O’Brien’s case rests on the fact, which he convincingly demonstrates, that far more tanks, aircraft, guns and ammunition were denied to the Germans by their not being manufactured in the first place, by their being denied the fuel the Germans needed for training and exercises, and by their interdiction and destruction before they reached the battlefield. The destructive results of even the great tank battle of Kursk on the Eastern Front pale in comparison with those indirectly delivered by the American and British bombing campaigns. It was the same story against the Japanese, although, interestingly, O’Brien argues that they were much more capable of manufacturing equipment and weaponry than generally believed. Their crucial air losses weren’t delivered by battles like Midway (on the cover, remember) or even the Philippine Sea, but by naval forces battering Japan’s SLOCs (reinforced by Japan’s purblind failure to recognise their importance) and, when the island campaign brought them close enough, by the US bombing campaign destroying most of Japan’s industrial capacity. Neither the Germans nor the Japanese could do much against American industry of course.  The Germans did their best with the U-boat war to prevent its products reaching Europe but comprehensively lost a campaign they could never win. The Japanese didn’t even try.

Some of O’Brien’s methods are perhaps debateable. He measures losses in manufacturing against Germany’s original production targets without going into whether those targets were realisable in the first place. His argument about the decisive role of seapower and airpower is partly based on the relative economic effort the Western allies devoted to producing ships and planes when compared to the weaponry of land warfare. But this is false logic. Navies and air forces are capital intensive and so more expensive; in itself that doesn’t make them more important, though, stretching a point, it might be thought to show that the allies thought they were! Some of O’Brien’s account of strategic decision is also pretty debateable.

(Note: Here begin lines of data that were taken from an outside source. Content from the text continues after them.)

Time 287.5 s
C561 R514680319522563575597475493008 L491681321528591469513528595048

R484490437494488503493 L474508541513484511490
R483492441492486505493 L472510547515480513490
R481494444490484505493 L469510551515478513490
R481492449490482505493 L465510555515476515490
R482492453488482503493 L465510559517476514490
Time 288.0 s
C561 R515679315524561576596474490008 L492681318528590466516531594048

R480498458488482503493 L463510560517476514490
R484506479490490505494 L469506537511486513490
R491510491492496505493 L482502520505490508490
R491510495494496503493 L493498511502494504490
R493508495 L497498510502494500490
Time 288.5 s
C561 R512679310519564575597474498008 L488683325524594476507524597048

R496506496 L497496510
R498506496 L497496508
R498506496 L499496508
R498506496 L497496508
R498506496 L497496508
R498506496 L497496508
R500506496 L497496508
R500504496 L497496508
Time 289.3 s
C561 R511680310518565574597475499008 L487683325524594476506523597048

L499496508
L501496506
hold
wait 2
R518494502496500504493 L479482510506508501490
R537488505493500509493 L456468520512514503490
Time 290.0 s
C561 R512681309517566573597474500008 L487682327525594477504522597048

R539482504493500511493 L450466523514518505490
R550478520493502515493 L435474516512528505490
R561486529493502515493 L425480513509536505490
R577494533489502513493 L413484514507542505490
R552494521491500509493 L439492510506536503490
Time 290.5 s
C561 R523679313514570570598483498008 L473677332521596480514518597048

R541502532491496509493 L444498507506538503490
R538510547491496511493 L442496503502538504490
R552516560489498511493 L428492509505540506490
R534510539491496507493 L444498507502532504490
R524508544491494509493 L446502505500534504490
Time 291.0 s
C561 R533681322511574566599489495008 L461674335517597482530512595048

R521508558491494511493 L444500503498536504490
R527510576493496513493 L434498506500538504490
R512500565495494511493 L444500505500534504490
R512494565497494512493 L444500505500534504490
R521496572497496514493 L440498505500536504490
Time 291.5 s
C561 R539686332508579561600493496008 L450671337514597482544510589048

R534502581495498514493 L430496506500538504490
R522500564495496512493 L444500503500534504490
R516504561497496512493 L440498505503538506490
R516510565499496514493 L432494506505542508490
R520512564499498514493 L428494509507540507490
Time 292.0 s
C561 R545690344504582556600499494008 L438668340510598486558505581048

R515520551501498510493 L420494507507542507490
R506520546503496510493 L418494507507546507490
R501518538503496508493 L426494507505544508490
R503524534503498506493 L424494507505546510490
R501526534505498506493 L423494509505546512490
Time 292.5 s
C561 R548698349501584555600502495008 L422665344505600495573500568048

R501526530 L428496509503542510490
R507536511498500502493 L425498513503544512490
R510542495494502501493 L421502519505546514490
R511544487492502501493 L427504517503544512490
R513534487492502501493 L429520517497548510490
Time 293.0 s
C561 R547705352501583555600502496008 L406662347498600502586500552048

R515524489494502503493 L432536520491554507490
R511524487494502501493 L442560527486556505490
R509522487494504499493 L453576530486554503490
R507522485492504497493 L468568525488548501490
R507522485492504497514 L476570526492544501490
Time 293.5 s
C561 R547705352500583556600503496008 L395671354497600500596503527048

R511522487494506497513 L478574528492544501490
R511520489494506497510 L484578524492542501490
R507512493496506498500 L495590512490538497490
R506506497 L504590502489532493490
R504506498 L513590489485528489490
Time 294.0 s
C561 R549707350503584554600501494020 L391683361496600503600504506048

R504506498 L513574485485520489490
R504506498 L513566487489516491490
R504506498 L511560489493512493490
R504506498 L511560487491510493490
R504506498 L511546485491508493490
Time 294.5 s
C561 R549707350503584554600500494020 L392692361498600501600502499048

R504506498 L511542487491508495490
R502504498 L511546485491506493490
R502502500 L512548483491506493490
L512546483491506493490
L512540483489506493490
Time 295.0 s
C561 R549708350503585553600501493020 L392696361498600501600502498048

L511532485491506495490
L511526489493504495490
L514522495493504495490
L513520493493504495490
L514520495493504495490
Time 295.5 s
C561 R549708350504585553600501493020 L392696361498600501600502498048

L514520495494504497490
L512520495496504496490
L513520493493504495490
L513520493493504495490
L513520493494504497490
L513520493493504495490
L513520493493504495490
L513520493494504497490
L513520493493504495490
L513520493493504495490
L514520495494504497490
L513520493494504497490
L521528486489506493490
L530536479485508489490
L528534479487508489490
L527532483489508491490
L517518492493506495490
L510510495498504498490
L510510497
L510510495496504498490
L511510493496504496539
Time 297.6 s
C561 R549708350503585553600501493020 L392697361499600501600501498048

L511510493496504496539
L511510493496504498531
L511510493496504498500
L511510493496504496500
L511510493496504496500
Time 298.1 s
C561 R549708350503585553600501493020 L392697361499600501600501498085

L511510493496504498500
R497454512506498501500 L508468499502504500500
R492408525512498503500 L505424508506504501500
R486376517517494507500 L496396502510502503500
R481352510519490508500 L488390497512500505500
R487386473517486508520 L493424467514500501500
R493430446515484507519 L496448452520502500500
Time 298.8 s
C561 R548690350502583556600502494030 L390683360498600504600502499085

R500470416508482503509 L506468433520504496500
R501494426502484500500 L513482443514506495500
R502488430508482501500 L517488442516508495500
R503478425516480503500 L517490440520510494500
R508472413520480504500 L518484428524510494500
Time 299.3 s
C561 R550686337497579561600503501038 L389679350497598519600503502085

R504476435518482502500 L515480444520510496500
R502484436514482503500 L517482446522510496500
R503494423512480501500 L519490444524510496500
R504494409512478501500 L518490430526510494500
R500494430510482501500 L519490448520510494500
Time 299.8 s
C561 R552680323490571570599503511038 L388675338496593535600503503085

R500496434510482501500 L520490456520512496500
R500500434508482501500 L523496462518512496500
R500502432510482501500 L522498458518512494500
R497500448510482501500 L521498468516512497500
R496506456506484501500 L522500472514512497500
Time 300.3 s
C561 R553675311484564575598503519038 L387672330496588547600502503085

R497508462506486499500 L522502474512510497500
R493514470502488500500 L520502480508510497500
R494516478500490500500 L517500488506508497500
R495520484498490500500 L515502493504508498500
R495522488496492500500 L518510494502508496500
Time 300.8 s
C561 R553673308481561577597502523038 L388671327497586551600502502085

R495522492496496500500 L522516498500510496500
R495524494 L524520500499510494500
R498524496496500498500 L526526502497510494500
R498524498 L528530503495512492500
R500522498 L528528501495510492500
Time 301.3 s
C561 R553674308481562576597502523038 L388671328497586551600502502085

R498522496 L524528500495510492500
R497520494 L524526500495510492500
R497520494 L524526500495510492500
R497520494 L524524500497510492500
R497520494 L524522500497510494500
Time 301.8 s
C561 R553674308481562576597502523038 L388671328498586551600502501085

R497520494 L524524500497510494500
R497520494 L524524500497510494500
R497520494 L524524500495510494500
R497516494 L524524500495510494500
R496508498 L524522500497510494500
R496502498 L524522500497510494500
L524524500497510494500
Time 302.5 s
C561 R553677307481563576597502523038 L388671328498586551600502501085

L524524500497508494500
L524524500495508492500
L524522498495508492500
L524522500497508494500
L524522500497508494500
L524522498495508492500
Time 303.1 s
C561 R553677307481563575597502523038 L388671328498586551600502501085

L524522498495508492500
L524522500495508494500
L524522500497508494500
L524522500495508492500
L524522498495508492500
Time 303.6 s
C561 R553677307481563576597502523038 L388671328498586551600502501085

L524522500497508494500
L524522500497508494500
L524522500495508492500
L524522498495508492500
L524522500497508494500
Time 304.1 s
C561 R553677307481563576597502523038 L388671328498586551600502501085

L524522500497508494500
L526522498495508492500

So, summarising, what to make of these two books ? One easy conclusion is that they could both do with a bit more of the other’s approach. Hastings tells a dramatic story really well, but he skirts around the issue of military cost-effectiveness in terms of relative battle loss – of who won the battle and its overall significance in the grander scale of things. But on page 349 he makes a point that O’Brien arguably should have considered more than he did. “Winston Churchill”, Hastings writes, “understood better than did most of his commanders that the moral issues at stake in the conduct of a war are quite as great as the material ones. No battle can be justly assessed by a mere profit-and-loss account of casualties, of tanks, aircraft, ships destroyed. Perception is also critical and often decisive”.  Quite so. But undoubtedly there comes a point when the other side’s superiority in materiel does actually decide the day.

Both books are recommended. They make you think, especially in combination.